Верстов щелкнул в передней французским замком. Мистер Пэнн встал и заходил по комнате. Он говорил о Верстове злые вещи тоном бархатистой барственной снисходительности. Так бранят любимых кошек, болонок и пуделей.
— Утомительный человек. Perpetuum mobile сочинительства. И врет нескладно. Насквозь все видно…
Сверчков соглашался без всякого темперамента.
— У нас множество дурно направленных талантов. Верстову бы какой–нибудь смысл, идею — он мог бы стать сочинителем в хорошем смысле слова. Впрочем, в газетах, я бы сказал, тепличная атмосфера, много разнообразия, но мало кислорода — все шипучие газы…
Он искусно подавил зевок.
У Сверчкова было ощущение, как будто в комнате пролили пузырек мятных капель.
Мистер Пэнн явно думал о чем–то своем.
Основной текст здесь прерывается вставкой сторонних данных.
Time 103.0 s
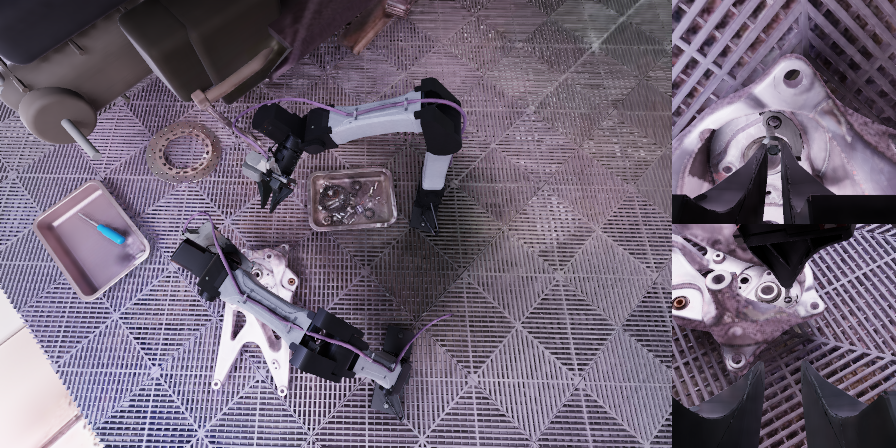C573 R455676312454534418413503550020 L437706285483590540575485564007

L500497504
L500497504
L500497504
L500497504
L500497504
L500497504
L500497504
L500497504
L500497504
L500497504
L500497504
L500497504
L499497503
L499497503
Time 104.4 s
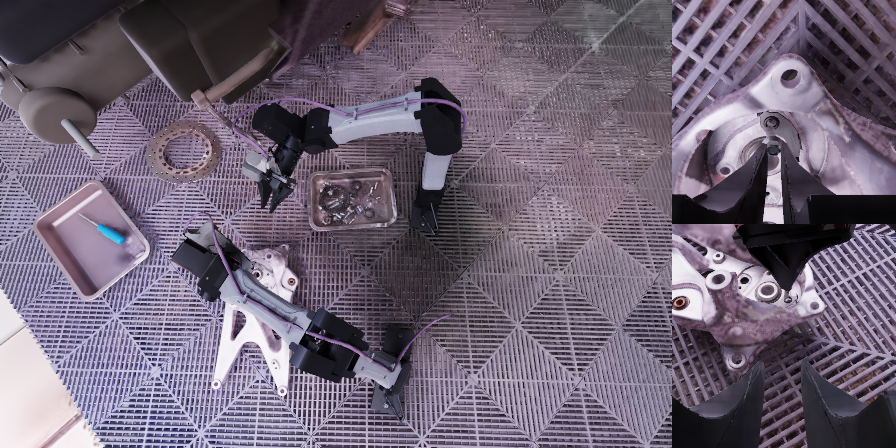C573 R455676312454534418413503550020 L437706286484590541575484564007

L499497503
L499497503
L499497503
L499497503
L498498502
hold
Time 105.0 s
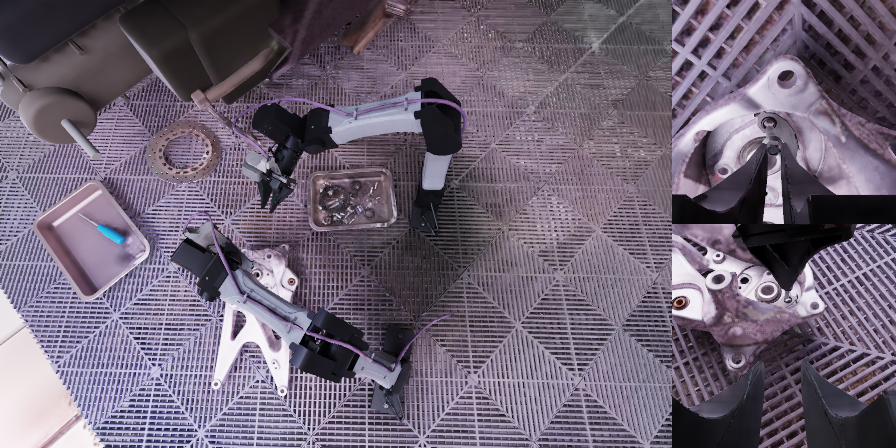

Многие фразы звучали междометиями.
— Знаете, — вдруг подошел он к Сверчкову, — а я ведь все утро думал о вас…
— Я вам нужен? — удивленно спросил Сверчков.
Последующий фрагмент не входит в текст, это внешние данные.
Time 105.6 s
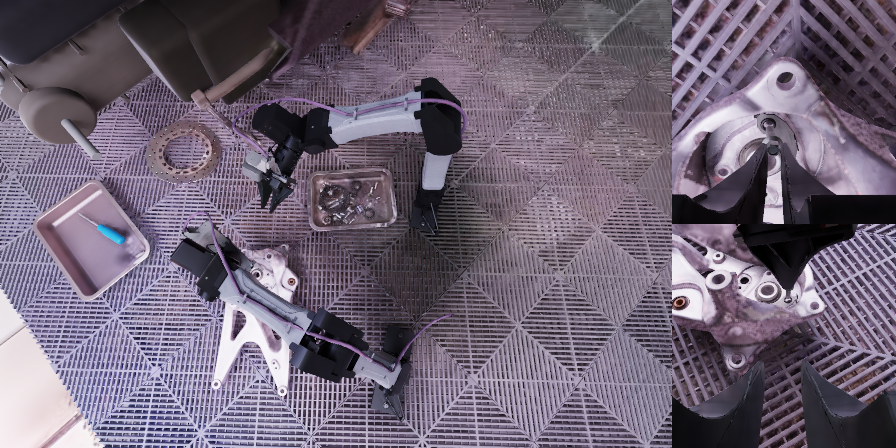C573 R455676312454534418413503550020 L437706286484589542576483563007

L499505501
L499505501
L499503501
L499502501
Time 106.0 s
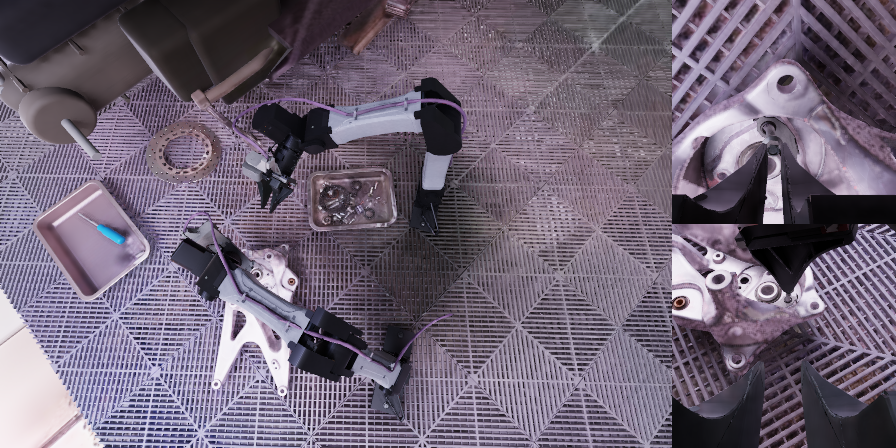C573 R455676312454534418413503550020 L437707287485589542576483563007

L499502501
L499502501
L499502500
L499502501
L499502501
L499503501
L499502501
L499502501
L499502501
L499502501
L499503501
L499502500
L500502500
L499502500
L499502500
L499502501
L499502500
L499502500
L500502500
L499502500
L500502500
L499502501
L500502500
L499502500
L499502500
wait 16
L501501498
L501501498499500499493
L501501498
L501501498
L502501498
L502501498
— И даже очень. — Он сделал еще один шаг вперед. — Есть одно деликатное дело. — Он положил элегантную белую руку на плечо Сверчкова и, близко заглянув ему в глаза, улыбнулся.
Выпрямившись, он вновь зашагал по комнате.
— Газеты задыхаются от отсутствия информации. Цензура удушила Петроградское агентство. Своего еще, можно сказать, не создали. Можно хорошо заработать.
Для Сверчкова переход был неожиданным.
— Вы будете приходить сюда утром. Будет машинистка. Будут телеграммы на разных языках. Будет велосипедист. Но телеграммы будут только на полчаса, от восьми пятнадцати утра до восьми сорока пяти. Ни секунды более. От вас потребуется час напряженной работы и никаких опозданий. Но заработок будет весьма значителен. В десять раз больше, чем дает вам хроника.
— Я, конечно, рад, — сказал Сверчков. — Но откуда же телеграммы?
— Это секрет изобретателя.
Наутро была машинистка, был велосипедист и были телеграммы. Было неприятно вставать в семь часов, но первый же недельный заработок целиком примирил Дмитрия Александровича с этим неудобством.